Sunday, 9 January 2011

Royal Docks trip

As is often the case when they're planning a special trip, Sue and Richard from Indigo Dream put out an ivitation for others to join them.  And so it was that on Friday I joined the crew for another expedition onto the tidal Thames.  Also taking up the invitation were Kath and Neil from Herbie, and Alison, who'd posted a comment on the Indigo Dream blog.

At first, the day didn't look promising, weatherwise, with a poor forecast, and plenty of rain falling from the sky.  But hardy boaters aren't put off by a bit of rain, and we all had our waterproofs with us.

After tea, coffee, and doughnuts, we set off along the Limehouse Cut, new territory for me. 

The original plan had been to get onto Bow Creek via City Mills and Three Mills locks, but there was a problem with the amount of water coming down one of the rivers, so we were to go through Bow Locks.  But we first took a quick side trip past the famous Three Mills and up to Old Ford Lock, with the new Olympic Stadium looming overhead.  We were to be part of a convoy organised by the St Pancras Cruising Club, and a couple of the other boats were just coming down the lock.

Back at Bow Locks, we moored up, had more tea and coffee, went to the safety briefing, and watched the first boats being locked down onto Bow Creek.

We were in the last locking, so there was also time for one of Sue's signature lunches before it was our turn in the lock.  The level of Bow Creek had risen remarkably quickly, so we didn't have so far to drop.

Bow Creek is very twisty, has plenty of bridges, and often has the DLR running alongside or over the top.

The good thing was that the weather was showing signs of brightening up considerably; the bad thing was that my camera decided it didn't like its battery anymore, and having delivered this message, kept turning off.  I suspect some water had got in, as it worked fine a bit later, and has seemed OK every since.

What it means is that I have no photos of the spectacular turn out onto the Thames, opposite the O2, or of us going through the Thames Barrier, or dodging the Woolwich Ferry.  However, there are plenty of photos in Sue's blog post and in Neil's.  Also, as we approached the barrier, I was allowed to take the helm, so wouldn't have been taking photos anyway.  Here's one of Richard's photos, to prove it.

As we neared the Woolwich Ferries, which cross the Thames every few minutes and look enormous, Sue asked if I was happy to negotiate a way through.  "I'm happy," I said, "but are you?"  Fortunately, I was trusted to keep out of the way of these large ships; we managed to get past while they were unloading and loading.

Next came the turn into the lock, and I was a bit worried about how the tidal flow would affect our line.  But in fact the Thames was like a mill pond (it had been all the way down, certainly a lot less bouncy than on our previous Indigo Dream tidal adventure back in August), and while there was a slight feeling of going sideways at one point, crossing the tideway was very easy.

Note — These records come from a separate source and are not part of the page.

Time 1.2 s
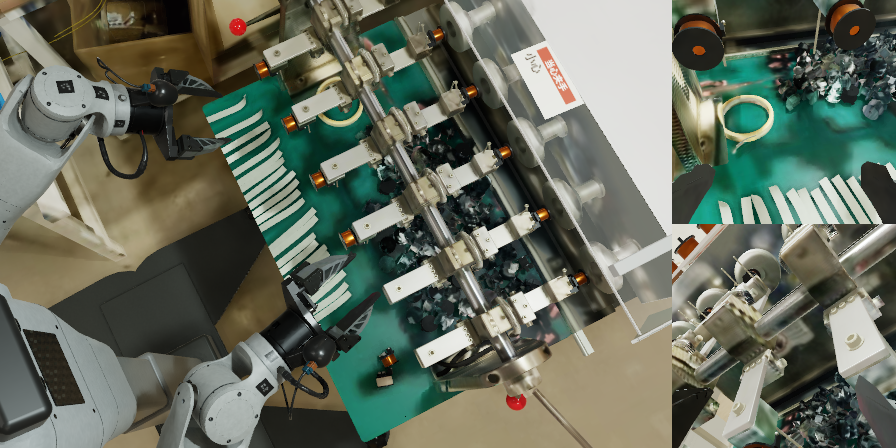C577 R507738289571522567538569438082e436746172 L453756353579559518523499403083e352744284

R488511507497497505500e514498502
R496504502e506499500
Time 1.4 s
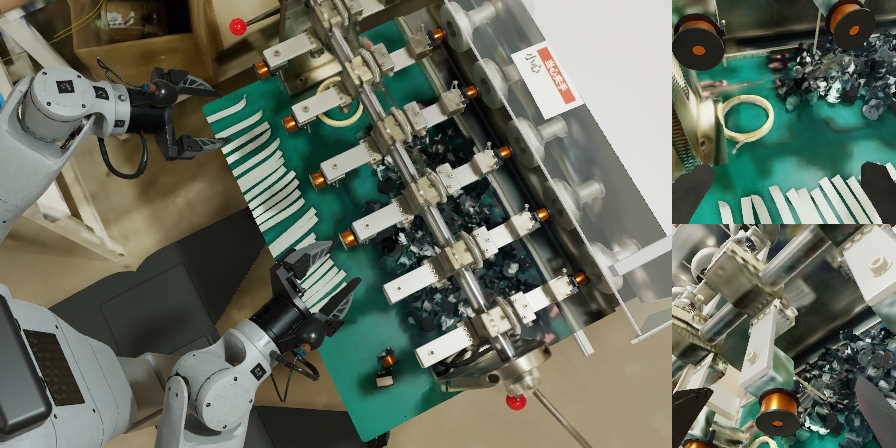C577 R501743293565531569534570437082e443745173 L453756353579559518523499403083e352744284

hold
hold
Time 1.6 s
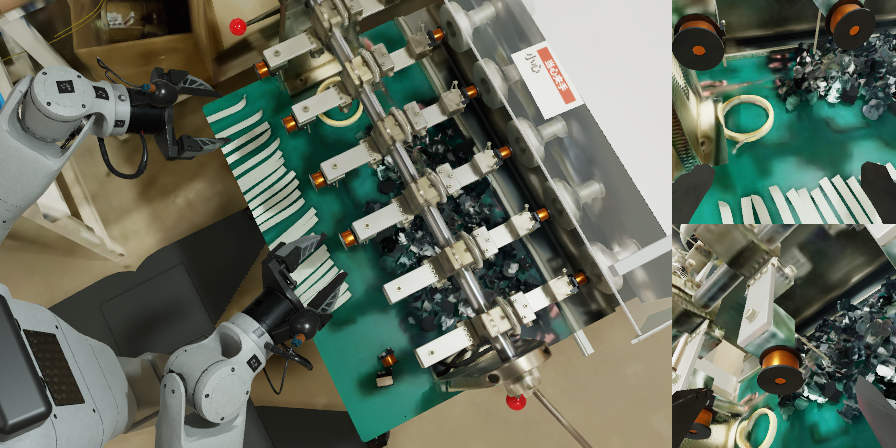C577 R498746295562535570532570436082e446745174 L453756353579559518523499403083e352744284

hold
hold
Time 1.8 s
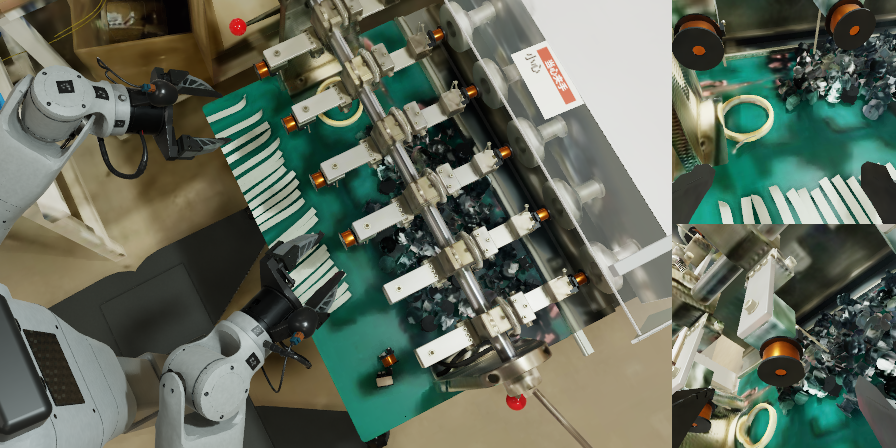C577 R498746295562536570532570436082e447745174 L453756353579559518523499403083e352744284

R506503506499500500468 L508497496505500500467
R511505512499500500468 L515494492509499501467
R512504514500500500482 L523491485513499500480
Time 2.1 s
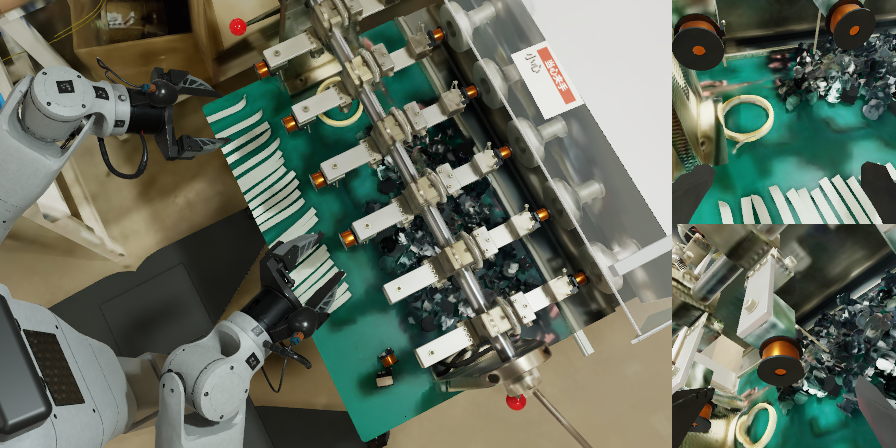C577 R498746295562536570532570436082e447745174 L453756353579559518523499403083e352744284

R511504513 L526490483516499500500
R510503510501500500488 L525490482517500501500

At the lock, we went alongside one of the other convoy boats and tied up.  They were using just a quarter of the lock, and we could have fitted at least twice the number of narrow boats in the space.  The last couple of boats came in, and the vast lockgates closed behind us.  Fortunately, the camera started working again.

Entering the Royal Docks, it seemed to be a bit of a free for all, with everyone eager to get going.  We had to turn right past the end of the runway of London City Airport, then cruise down the northern side of the runway.  There was loads of activity with planes coming and going, while on the ground was the little BA Airbus, which goes to JFK in New York.

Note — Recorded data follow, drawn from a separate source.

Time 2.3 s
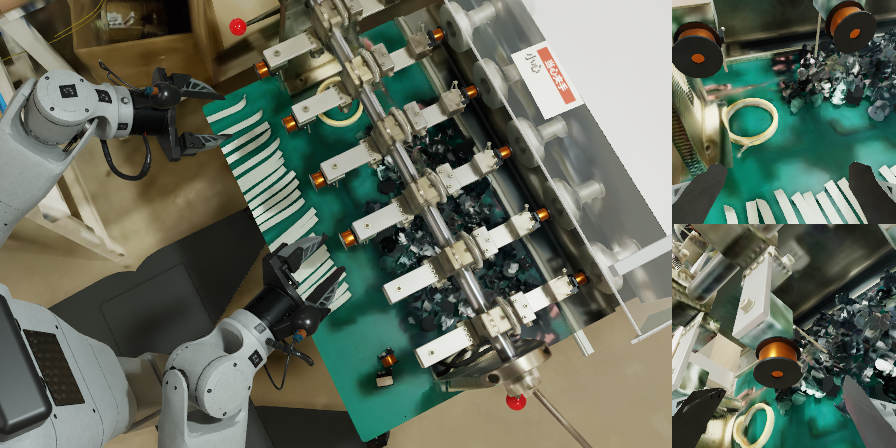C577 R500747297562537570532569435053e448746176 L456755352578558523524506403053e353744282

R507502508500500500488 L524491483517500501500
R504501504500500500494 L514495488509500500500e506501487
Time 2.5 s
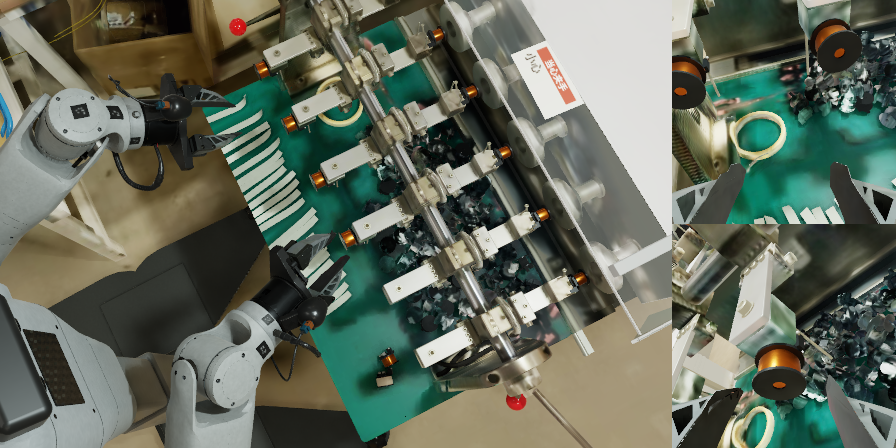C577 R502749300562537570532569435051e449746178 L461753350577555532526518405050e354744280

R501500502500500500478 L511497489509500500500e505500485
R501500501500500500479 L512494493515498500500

As we cruised past the offices of Newham Council, we tried to get as many staff as possible to wave to us; to their credit, most of them did.  Then it was past the Excel Centre, were there were some enormous gin palaces moored for the boat show.  In many ways, and much to my own surprise, the cruise through the docks was my favourite part of the whole trip.

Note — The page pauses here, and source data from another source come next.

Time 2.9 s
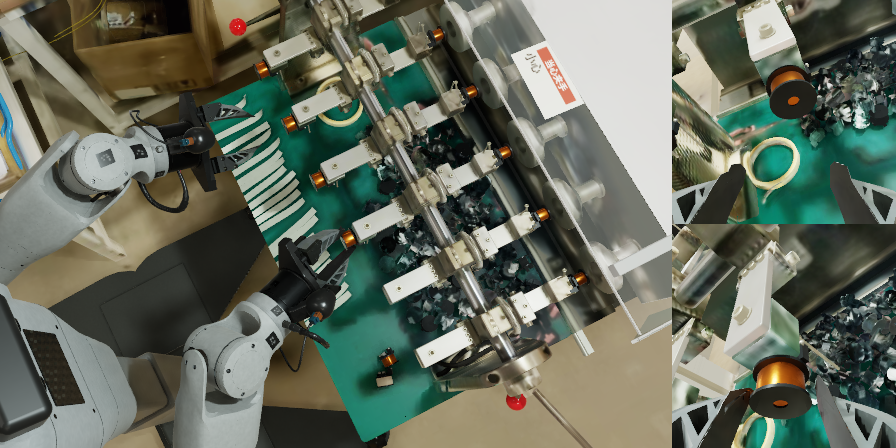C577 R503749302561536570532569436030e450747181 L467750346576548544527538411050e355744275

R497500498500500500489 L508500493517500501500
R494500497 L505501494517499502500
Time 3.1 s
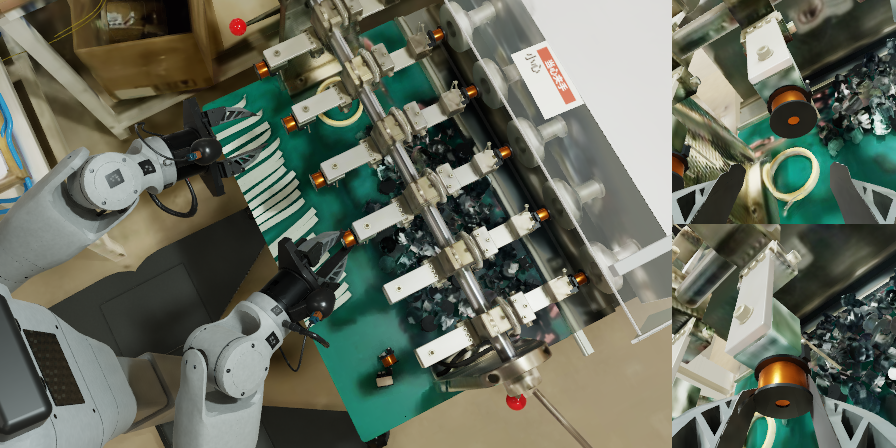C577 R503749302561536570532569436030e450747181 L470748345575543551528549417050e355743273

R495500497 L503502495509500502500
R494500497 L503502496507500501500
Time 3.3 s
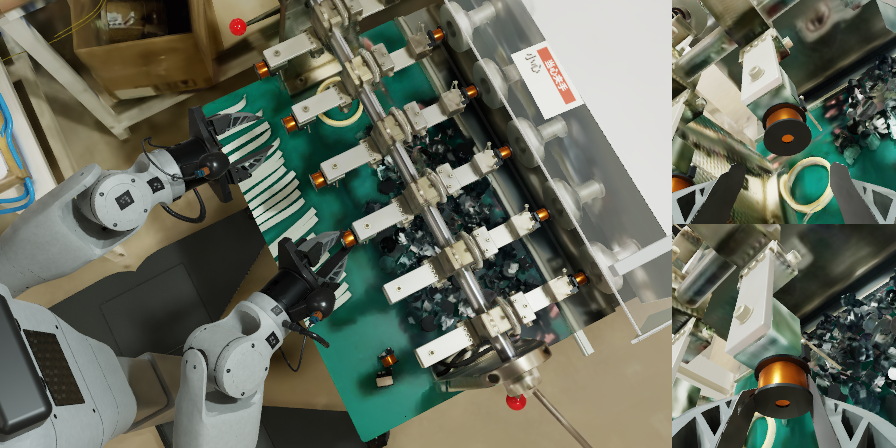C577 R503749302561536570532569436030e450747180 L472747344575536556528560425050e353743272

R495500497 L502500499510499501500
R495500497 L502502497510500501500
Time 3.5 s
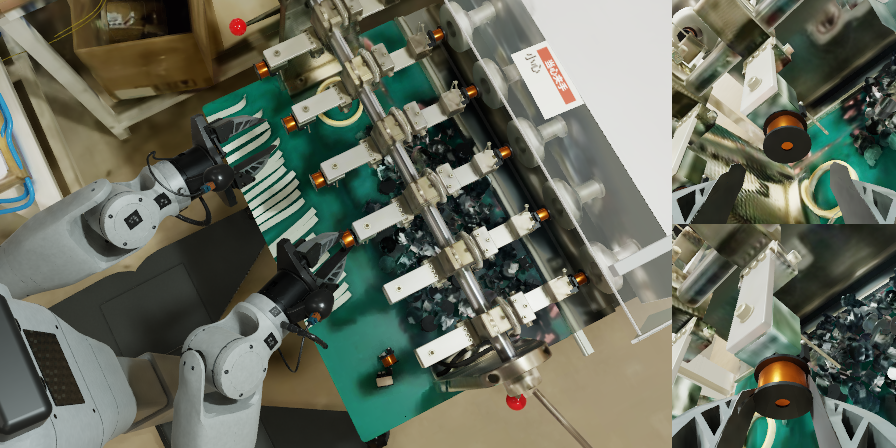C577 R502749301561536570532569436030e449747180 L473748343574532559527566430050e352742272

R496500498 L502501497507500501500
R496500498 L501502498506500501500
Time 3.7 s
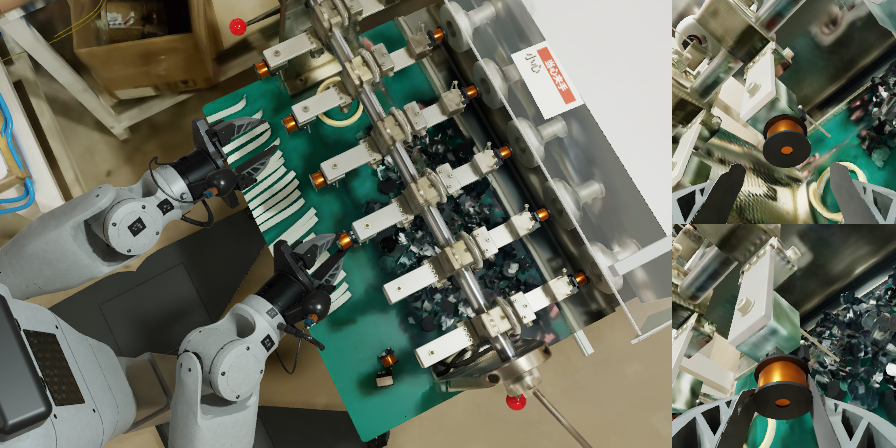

We moored at the end of the docks, and joined the other crews for a drink, standing in the rain as the dark decended.  The views back towards the city were spectacular.

Alison had already left, but the rest of us (who were all cold and wet) returned to Indigo Dream for more drinks and chat, before starting our journeys home.  Sue and Richard are always great company, and very generous with their invites to such trips, and it was also really nice to meet Kath and Neil.  I'd never met them before, but (perhaps thanks to the blog) felt as though I'd known them for years.  The return trip is on Monday, but unfortunately work will get in the way.